02-28-2024, 07:00 PM

02-29-2024, 08:55 AM

(02-28-2024 07:00 PM)ReinXXL Wrote: [ -> ]integral(ln(x+2)dx

answer: x*ln(x+2)-x+2*ln(x+2)-2

why is there a -2 at the end?

Why not? Indefinite integrals are always +/- any arbitrary constant value, of which "-2" is a special case. I assume this results from Xcas implementation.

02-29-2024, 02:25 PM

I had the same thought. Was wondering how/why XCAS came up with a constant equaling 2 as opposed to something else!

02-29-2024, 02:46 PM

Maybe it is the airspeed velocity of an unladen African sparrow?

02-29-2024, 03:42 PM

(02-29-2024 02:46 PM)KeithB Wrote: [ -> ]Maybe it is the airspeed velocity of an unladen African sparrow?

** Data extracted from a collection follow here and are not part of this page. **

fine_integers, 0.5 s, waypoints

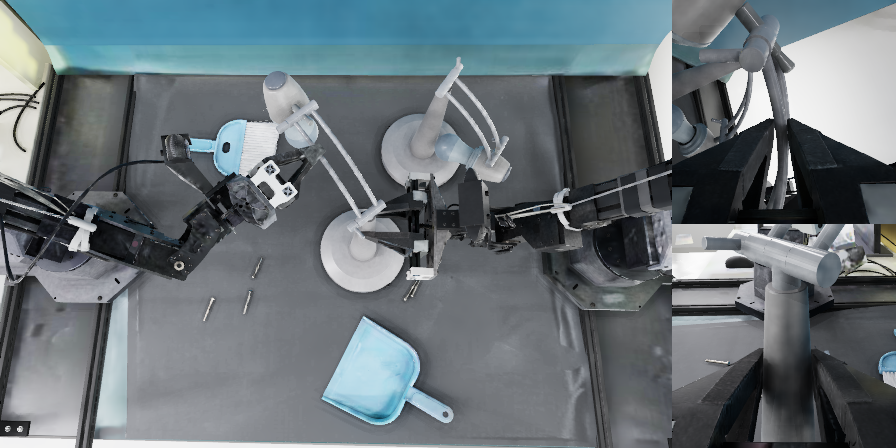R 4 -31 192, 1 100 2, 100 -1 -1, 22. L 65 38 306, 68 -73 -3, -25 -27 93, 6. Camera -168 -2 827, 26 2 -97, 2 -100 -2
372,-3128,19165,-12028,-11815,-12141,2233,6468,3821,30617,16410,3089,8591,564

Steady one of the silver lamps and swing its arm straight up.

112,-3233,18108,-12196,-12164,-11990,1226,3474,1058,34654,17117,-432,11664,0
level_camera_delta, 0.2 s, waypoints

And because the airspeed velocity is negative (-2), perhaps it is flying backwards :)

02-29-2024, 04:31 PM

Why -2?

You can rewrite the answer x*ln(x+2)-x+2*ln(x+2)-2 as (x+2)*ln(x+2)-(x+2).

You can rewrite the answer x*ln(x+2)-x+2*ln(x+2)-2 as (x+2)*ln(x+2)-(x+2).

02-29-2024, 04:42 PM

(02-28-2024 07:00 PM)ReinXXL Wrote: [ -> ]why is there a -2 at the end?

We can consider the singularity at \(x=-2\) a natural lower bound of the definite integral.

This choice of the integral constant makes it \(0\) at that value:

\(

\begin{align}

F(x)

&= \int_{-2}^{x} \log(t+2) \; \mathrm{d}t \\

\\

&= (t+2) \log(t+2) - t \Big|_{-2}^x \\

\\

&= (x+2) \log(x+2) - x - 2 \\

\end{align}

\)

02-29-2024, 05:47 PM

02-29-2024, 06:23 PM

Not really mysterious, it's a linear change of variable.